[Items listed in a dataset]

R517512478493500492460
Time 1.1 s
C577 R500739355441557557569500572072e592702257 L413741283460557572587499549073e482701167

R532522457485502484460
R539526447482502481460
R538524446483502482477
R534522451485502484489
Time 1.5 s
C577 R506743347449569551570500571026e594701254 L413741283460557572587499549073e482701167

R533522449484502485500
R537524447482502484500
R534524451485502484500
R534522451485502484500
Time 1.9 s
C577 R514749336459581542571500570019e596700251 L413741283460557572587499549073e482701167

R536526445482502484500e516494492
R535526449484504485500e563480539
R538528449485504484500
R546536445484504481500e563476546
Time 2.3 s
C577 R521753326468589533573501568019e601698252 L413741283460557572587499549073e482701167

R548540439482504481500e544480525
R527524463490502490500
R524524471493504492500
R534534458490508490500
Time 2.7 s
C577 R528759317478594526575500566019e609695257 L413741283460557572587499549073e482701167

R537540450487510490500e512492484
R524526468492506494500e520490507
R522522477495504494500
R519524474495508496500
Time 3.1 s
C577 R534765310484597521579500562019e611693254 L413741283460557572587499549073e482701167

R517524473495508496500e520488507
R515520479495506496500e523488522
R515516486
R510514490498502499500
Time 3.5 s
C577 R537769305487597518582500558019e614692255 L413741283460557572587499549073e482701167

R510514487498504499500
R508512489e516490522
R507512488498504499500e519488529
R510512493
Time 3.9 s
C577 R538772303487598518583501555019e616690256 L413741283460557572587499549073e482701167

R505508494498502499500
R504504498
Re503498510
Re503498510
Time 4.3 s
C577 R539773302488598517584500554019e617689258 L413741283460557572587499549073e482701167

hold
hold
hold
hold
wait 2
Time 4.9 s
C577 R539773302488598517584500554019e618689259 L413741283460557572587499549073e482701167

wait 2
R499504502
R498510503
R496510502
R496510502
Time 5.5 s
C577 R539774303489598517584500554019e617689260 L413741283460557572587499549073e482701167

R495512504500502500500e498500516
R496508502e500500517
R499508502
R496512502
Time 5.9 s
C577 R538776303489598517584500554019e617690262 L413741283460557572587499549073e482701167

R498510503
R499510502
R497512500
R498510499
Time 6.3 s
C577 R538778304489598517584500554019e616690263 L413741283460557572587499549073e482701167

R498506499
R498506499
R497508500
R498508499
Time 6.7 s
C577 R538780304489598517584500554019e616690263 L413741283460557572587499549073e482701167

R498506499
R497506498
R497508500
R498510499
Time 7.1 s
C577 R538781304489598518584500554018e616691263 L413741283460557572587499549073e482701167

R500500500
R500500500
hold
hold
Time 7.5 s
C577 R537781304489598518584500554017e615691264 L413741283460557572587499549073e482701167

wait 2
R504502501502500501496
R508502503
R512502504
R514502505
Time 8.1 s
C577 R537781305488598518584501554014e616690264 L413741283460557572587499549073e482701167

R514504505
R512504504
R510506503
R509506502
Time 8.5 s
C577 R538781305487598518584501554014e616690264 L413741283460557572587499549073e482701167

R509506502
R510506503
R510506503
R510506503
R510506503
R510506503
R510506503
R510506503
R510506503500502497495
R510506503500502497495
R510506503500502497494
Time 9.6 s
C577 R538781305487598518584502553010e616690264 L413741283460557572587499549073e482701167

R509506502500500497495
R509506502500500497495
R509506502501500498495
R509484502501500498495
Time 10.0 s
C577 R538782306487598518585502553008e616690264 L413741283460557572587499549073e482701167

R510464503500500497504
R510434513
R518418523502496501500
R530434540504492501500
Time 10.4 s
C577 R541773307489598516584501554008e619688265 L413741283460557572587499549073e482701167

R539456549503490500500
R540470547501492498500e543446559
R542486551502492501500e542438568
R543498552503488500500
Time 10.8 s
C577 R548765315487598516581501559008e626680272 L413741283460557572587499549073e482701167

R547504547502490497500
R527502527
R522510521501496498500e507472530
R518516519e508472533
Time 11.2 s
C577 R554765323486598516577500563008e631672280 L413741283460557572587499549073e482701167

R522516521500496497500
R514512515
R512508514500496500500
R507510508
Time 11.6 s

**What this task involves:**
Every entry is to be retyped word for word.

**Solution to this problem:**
R517512478493500492460
Time 1.1 s
C577 R500739355441557557569500572072e592702257 L413741283460557572587499549073e482701167

R532522457485502484460
R539526447482502481460
R538524446483502482477
R534522451485502484489
Time 1.5 s
C577 R506743347449569551570500571026e594701254 L413741283460557572587499549073e482701167

R533522449484502485500
R537524447482502484500
R534524451485502484500
R534522451485502484500
Time 1.9 s
C577 R514749336459581542571500570019e596700251 L413741283460557572587499549073e482701167

R536526445482502484500e516494492
R535526449484504485500e563480539
R538528449485504484500
R546536445484504481500e563476546
Time 2.3 s
C577 R521753326468589533573501568019e601698252 L413741283460557572587499549073e482701167

R548540439482504481500e544480525
R527524463490502490500
R524524471493504492500
R534534458490508490500
Time 2.7 s
C577 R528759317478594526575500566019e609695257 L413741283460557572587499549073e482701167

R537540450487510490500e512492484
R524526468492506494500e520490507
R522522477495504494500
R519524474495508496500
Time 3.1 s
C577 R534765310484597521579500562019e611693254 L413741283460557572587499549073e482701167

R517524473495508496500e520488507
R515520479495506496500e523488522
R515516486
R510514490498502499500
Time 3.5 s
C577 R537769305487597518582500558019e614692255 L413741283460557572587499549073e482701167

R510514487498504499500
R508512489e516490522
R507512488498504499500e519488529
R510512493
Time 3.9 s
C577 R538772303487598518583501555019e616690256 L413741283460557572587499549073e482701167

R505508494498502499500
R504504498
Re503498510
Re503498510
Time 4.3 s
C577 R539773302488598517584500554019e617689258 L413741283460557572587499549073e482701167

hold
hold
hold
hold
wait 2
Time 4.9 s
C577 R539773302488598517584500554019e618689259 L413741283460557572587499549073e482701167

wait 2
R499504502
R498510503
R496510502
R496510502
Time 5.5 s
C577 R539774303489598517584500554019e617689260 L413741283460557572587499549073e482701167

R495512504500502500500e498500516
R496508502e500500517
R499508502
R496512502
Time 5.9 s
C577 R538776303489598517584500554019e617690262 L413741283460557572587499549073e482701167

R498510503
R499510502
R497512500
R498510499
Time 6.3 s
C577 R538778304489598517584500554019e616690263 L413741283460557572587499549073e482701167

R498506499
R498506499
R497508500
R498508499
Time 6.7 s
C577 R538780304489598517584500554019e616690263 L413741283460557572587499549073e482701167

R498506499
R497506498
R497508500
R498510499
Time 7.1 s
C577 R538781304489598518584500554018e616691263 L413741283460557572587499549073e482701167

R500500500
R500500500
hold
hold
Time 7.5 s
C577 R537781304489598518584500554017e615691264 L413741283460557572587499549073e482701167

wait 2
R504502501502500501496
R508502503
R512502504
R514502505
Time 8.1 s
C577 R537781305488598518584501554014e616690264 L413741283460557572587499549073e482701167

R514504505
R512504504
R510506503
R509506502
Time 8.5 s
C577 R538781305487598518584501554014e616690264 L413741283460557572587499549073e482701167

R509506502
R510506503
R510506503
R510506503
R510506503
R510506503
R510506503
R510506503
R510506503500502497495
R510506503500502497495
R510506503500502497494
Time 9.6 s
C577 R538781305487598518584502553010e616690264 L413741283460557572587499549073e482701167

R509506502500500497495
R509506502500500497495
R509506502501500498495
R509484502501500498495
Time 10.0 s
C577 R538782306487598518585502553008e616690264 L413741283460557572587499549073e482701167

R510464503500500497504
R510434513
R518418523502496501500
R530434540504492501500
Time 10.4 s
C577 R541773307489598516584501554008e619688265 L413741283460557572587499549073e482701167

R539456549503490500500
R540470547501492498500e543446559
R542486551502492501500e542438568
R543498552503488500500
Time 10.8 s
C577 R548765315487598516581501559008e626680272 L413741283460557572587499549073e482701167

R547504547502490497500
R527502527
R522510521501496498500e507472530
R518516519e508472533
Time 11.2 s
C577 R554765323486598516577500563008e631672280 L413741283460557572587499549073e482701167

R522516521500496497500
R514512515
R512508514500496500500
R507510508
Time 11.6 s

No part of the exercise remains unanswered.